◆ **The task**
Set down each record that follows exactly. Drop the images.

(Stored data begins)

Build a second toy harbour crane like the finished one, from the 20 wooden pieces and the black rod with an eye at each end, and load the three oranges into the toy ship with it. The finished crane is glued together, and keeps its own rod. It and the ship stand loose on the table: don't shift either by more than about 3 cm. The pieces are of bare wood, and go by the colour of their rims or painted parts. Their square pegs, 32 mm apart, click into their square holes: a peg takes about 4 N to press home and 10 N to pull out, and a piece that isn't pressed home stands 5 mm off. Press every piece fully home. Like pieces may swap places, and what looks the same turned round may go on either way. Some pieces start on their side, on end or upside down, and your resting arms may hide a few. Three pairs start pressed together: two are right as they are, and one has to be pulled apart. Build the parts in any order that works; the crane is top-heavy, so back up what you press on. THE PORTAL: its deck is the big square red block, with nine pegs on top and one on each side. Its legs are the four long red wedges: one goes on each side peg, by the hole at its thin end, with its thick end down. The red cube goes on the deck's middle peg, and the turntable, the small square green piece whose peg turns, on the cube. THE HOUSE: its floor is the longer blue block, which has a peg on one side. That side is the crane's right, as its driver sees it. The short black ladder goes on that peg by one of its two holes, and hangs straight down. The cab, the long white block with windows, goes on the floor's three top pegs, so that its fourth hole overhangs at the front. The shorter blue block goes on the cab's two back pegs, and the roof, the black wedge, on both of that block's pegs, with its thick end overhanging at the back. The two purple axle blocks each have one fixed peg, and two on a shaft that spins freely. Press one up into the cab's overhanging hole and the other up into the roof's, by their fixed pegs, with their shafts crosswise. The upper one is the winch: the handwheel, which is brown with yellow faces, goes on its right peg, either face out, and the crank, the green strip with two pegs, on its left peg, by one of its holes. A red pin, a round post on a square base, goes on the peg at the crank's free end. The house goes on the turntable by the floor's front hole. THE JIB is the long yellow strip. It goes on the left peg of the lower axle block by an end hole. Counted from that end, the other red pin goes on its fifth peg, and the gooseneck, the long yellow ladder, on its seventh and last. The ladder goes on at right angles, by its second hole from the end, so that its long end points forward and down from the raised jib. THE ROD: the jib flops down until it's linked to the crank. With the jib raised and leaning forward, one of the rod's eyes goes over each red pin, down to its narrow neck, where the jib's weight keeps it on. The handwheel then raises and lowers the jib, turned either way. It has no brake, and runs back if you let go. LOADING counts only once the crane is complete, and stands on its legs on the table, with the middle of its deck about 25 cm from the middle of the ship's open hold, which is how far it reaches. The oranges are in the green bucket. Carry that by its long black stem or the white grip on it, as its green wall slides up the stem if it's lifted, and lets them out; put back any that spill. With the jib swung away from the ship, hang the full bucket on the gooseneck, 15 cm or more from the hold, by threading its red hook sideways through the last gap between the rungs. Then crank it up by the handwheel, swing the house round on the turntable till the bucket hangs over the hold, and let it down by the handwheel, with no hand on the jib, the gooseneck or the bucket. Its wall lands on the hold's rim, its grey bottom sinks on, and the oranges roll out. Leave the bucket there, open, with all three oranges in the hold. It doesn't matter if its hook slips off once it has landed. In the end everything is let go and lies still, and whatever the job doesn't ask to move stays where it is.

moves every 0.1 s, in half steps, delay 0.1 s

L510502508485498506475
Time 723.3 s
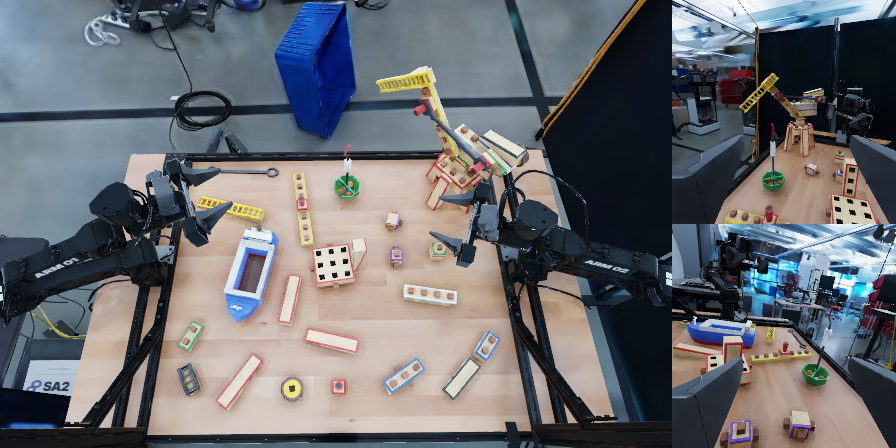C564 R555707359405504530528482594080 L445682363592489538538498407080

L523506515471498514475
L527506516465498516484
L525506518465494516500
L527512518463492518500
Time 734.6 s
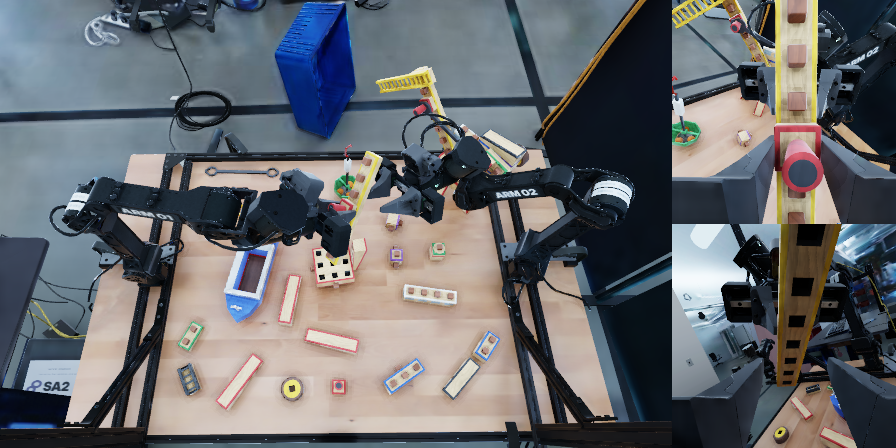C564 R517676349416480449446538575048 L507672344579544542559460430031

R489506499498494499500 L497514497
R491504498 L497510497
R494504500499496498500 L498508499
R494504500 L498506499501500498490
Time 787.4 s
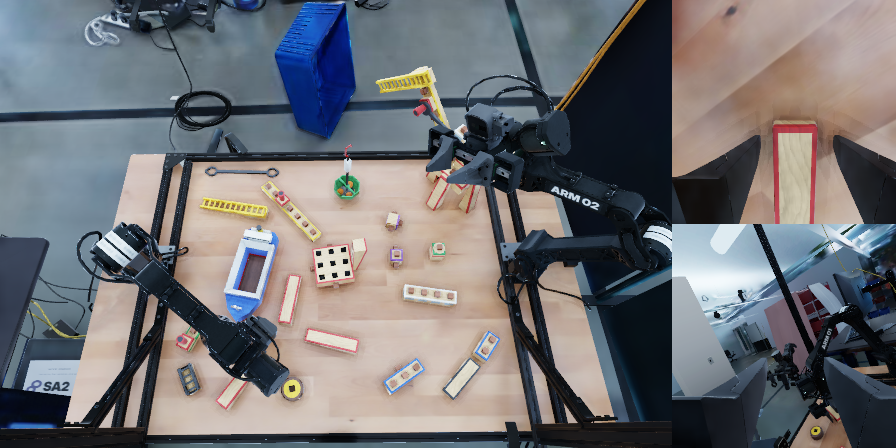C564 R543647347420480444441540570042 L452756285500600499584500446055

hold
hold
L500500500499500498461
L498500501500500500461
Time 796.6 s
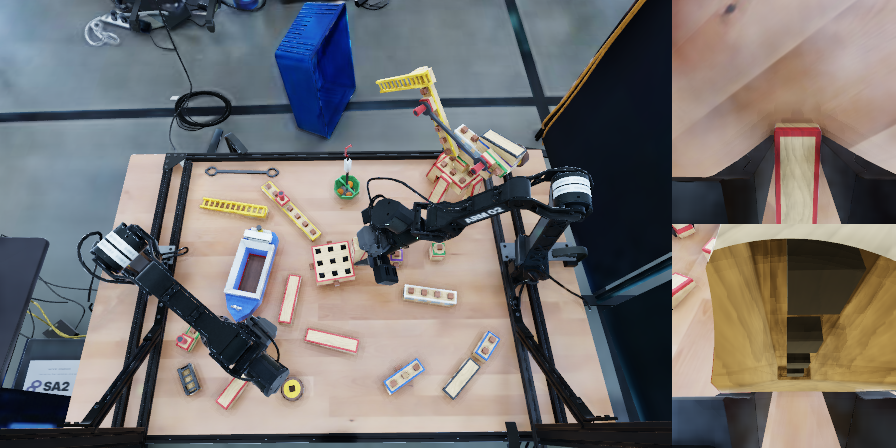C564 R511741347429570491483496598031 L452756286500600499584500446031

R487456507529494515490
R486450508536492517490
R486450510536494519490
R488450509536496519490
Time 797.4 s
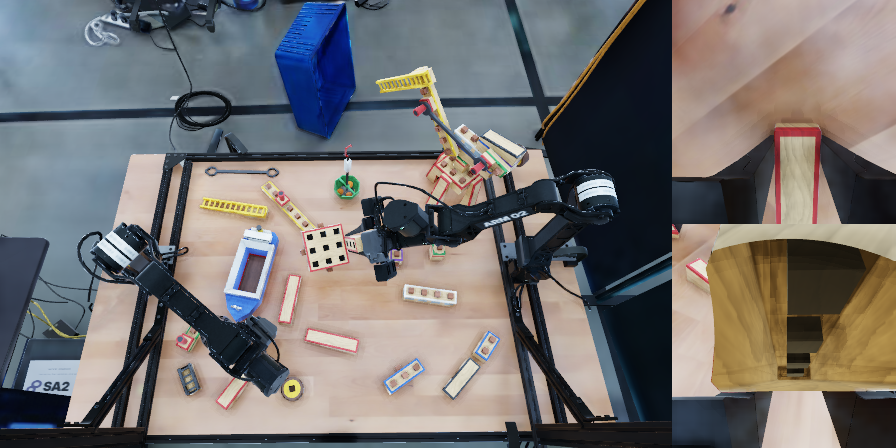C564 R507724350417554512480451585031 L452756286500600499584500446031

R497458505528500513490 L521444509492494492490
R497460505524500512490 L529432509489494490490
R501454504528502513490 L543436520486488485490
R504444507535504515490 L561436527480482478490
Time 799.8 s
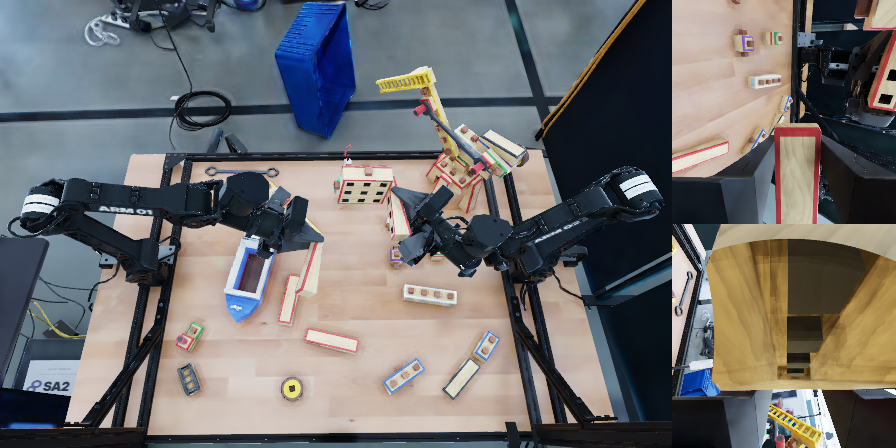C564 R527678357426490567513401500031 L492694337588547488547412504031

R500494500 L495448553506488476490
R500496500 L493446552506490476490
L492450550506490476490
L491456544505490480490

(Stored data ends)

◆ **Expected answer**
Build a second toy harbour crane like the finished one, from the 20 wooden pieces and the black rod with an eye at each end, and load the three oranges into the toy ship with it. The finished crane is glued together, and keeps its own rod. It and the ship stand loose on the table: don't shift either by more than about 3 cm. The pieces are of bare wood, and go by the colour of their rims or painted parts. Their square pegs, 32 mm apart, click into their square holes: a peg takes about 4 N to press home and 10 N to pull out, and a piece that isn't pressed home stands 5 mm off. Press every piece fully home. Like pieces may swap places, and what looks the same turned round may go on either way. Some pieces start on their side, on end or upside down, and your resting arms may hide a few. Three pairs start pressed together: two are right as they are, and one has to be pulled apart. Build the parts in any order that works; the crane is top-heavy, so back up what you press on. THE PORTAL: its deck is the big square red block, with nine pegs on top and one on each side. Its legs are the four long red wedges: one goes on each side peg, by the hole at its thin end, with its thick end down. The red cube goes on the deck's middle peg, and the turntable, the small square green piece whose peg turns, on the cube. THE HOUSE: its floor is the longer blue block, which has a peg on one side. That side is the crane's right, as its driver sees it. The short black ladder goes on that peg by one of its two holes, and hangs straight down. The cab, the long white block with windows, goes on the floor's three top pegs, so that its fourth hole overhangs at the front. The shorter blue block goes on the cab's two back pegs, and the roof, the black wedge, on both of that block's pegs, with its thick end overhanging at the back. The two purple axle blocks each have one fixed peg, and two on a shaft that spins freely. Press one up into the cab's overhanging hole and the other up into the roof's, by their fixed pegs, with their shafts crosswise. The upper one is the winch: the handwheel, which is brown with yellow faces, goes on its right peg, either face out, and the crank, the green strip with two pegs, on its left peg, by one of its holes. A red pin, a round post on a square base, goes on the peg at the crank's free end. The house goes on the turntable by the floor's front hole. THE JIB is the long yellow strip. It goes on the left peg of the lower axle block by an end hole. Counted from that end, the other red pin goes on its fifth peg, and the gooseneck, the long yellow ladder, on its seventh and last. The ladder goes on at right angles, by its second hole from the end, so that its long end points forward and down from the raised jib. THE ROD: the jib flops down until it's linked to the crank. With the jib raised and leaning forward, one of the rod's eyes goes over each red pin, down to its narrow neck, where the jib's weight keeps it on. The handwheel then raises and lowers the jib, turned either way. It has no brake, and runs back if you let go. LOADING counts only once the crane is complete, and stands on its legs on the table, with the middle of its deck about 25 cm from the middle of the ship's open hold, which is how far it reaches. The oranges are in the green bucket. Carry that by its long black stem or the white grip on it, as its green wall slides up the stem if it's lifted, and lets them out; put back any that spill. With the jib swung away from the ship, hang the full bucket on the gooseneck, 15 cm or more from the hold, by threading its red hook sideways through the last gap between the rungs. Then crank it up by the handwheel, swing the house round on the turntable till the bucket hangs over the hold, and let it down by the handwheel, with no hand on the jib, the gooseneck or the bucket. Its wall lands on the hold's rim, its grey bottom sinks on, and the oranges roll out. Leave the bucket there, open, with all three oranges in the hold. It doesn't matter if its hook slips off once it has landed. In the end everything is let go and lies still, and whatever the job doesn't ask to move stays where it is.

moves every 0.1 s, in half steps, delay 0.1 s

L510502508485498506475
Time 723.3 s
C564 R555707359405504530528482594080 L445682363592489538538498407080

L523506515471498514475
L527506516465498516484
L525506518465494516500
L527512518463492518500
Time 734.6 s
C564 R517676349416480449446538575048 L507672344579544542559460430031

R489506499498494499500 L497514497
R491504498 L497510497
R494504500499496498500 L498508499
R494504500 L498506499501500498490
Time 787.4 s
C564 R543647347420480444441540570042 L452756285500600499584500446055

hold
hold
L500500500499500498461
L498500501500500500461
Time 796.6 s
C564 R511741347429570491483496598031 L452756286500600499584500446031

R487456507529494515490
R486450508536492517490
R486450510536494519490
R488450509536496519490
Time 797.4 s
C564 R507724350417554512480451585031 L452756286500600499584500446031

R497458505528500513490 L521444509492494492490
R497460505524500512490 L529432509489494490490
R501454504528502513490 L543436520486488485490
R504444507535504515490 L561436527480482478490
Time 799.8 s
C564 R527678357426490567513401500031 L492694337588547488547412504031

R500494500 L495448553506488476490
R500496500 L493446552506490476490
L492450550506490476490
L491456544505490480490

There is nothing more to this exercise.